The amount of power required to do a certain amount of work in a certain amount of time is not adjustable. However a bicycle allows you to adjust the manner in which you produce the power. Our legs are not very good at moving at very high speed, because it is difficult for us to move them more than a certain number of times per minute and the stride length is obviously limited.

Suppose the net force opposing your motion is $F_{opp}$. To move the wheel of a bike at a velocity $v_{w}$ you need to produce an amount of power $F_{opp}v_{W}$, this will be the same as the amount of power on the pedals $F_{P}v_{P}$.

$F_{P}v_{P}=F_{opp}v_{W}$

But because the pedals have a smaller radius than the wheel we can move them at a slower velocity with a larger force.

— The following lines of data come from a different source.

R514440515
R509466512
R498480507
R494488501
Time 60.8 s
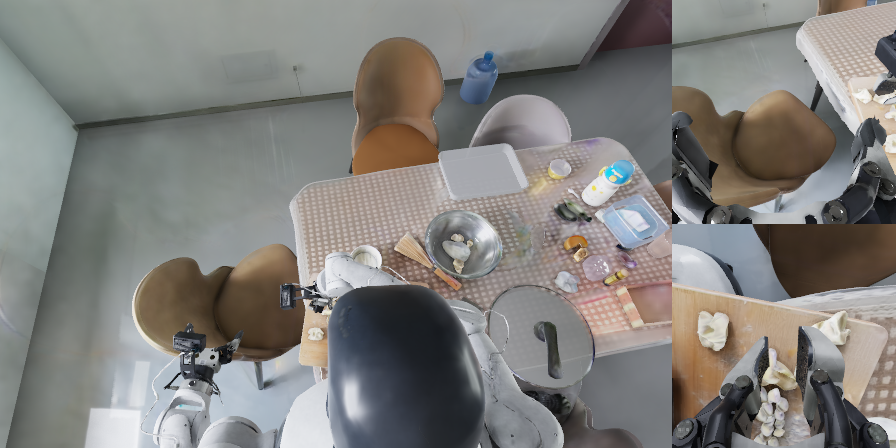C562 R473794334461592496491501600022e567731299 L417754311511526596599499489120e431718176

The use of adjustable freewheels and chainwheels allow the rider to adjust the force and the velocity of their feet to suit their biomechanics.

$F_{P}=F_{opp}\frac{v_{W}}{v_{P}}=F_{opp}\frac{r_{W}}{r_{FW}}\frac{r_{CW}}{r_{P}}$

Of course as you reduce the force using gears you also reduce the velocity of the wheel by the same factor. If you don't want to do this, you need to increase either the force with which you push or the speed at which you turn the pedals.

Cadence

There is an ideal pedal speed, or cadence, to pedal at. It is usually higher than most people use!

Cadence Video

Homework Tips

Problem 8.31

An inclined plane with friction. The total mechanical energy is not conserved, but we can quantify the work done by friction which is lost to the motion.

The equation

$\frac{1}{2}mv_{1}^2+mgh_{1}=\frac{1}{2}mv_{2}^2+mgh_{2}+F_{fr}d$

can be applied to both parts of the motion

Problem 8.90

This problem combines ideas about conservation of energy and centripetal acceleration.

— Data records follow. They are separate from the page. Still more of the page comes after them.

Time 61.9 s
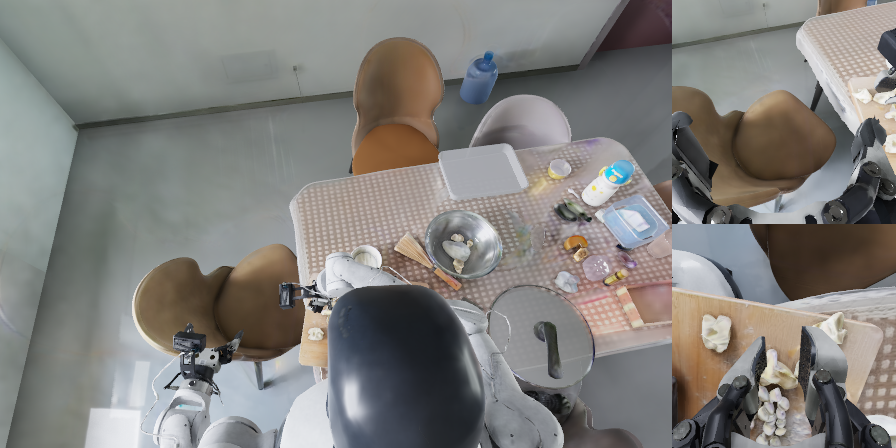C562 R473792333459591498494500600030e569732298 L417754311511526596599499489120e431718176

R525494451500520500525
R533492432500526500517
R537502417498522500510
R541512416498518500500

Part A. Determine the minimum release height.

The minimum required velocity is when the centripetal acceleration at the top of the loop is equal to the gravitational force. (Examine the vertical circle or looping plane diagram to see why.) Then use conservation of energy to relate the mechanical energy at the top of the loop to the original potential energy, mgh. Don't forget that the potential energy is not zero at the top of the loop!

Part B,C,D. The condition at any point in the circle is that the net force in the radial direction must be equal to the centripetal force. Conservation of energy will tell you what the velocity is, and hence what the centripetal force is. You'll also need to take into account the direction of other forces on the object. Also you'll need to you results from part A to remove g from the problem.

Problem 8.50

For A refer to the equation for gravitational potential energy at large distances.

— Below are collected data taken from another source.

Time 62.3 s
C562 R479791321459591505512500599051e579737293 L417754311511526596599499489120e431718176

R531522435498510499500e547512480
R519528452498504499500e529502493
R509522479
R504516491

For B get the velocity from the equation for the velocity of a circular orbit.

For C the work done should be equal to the total change in energy from orbit to another.

Problem 8.105

Part A

Use conservation of energy, kinetic energy at bottom is the converted to potential energy at top.

Part B

Find the amount of energy released in one second. (You had to calculate the energy of one rock in Part A.)

phy131studiof17/lectures/chapter8.txt · Last modified: 2017/08/04 13:41 (external edit)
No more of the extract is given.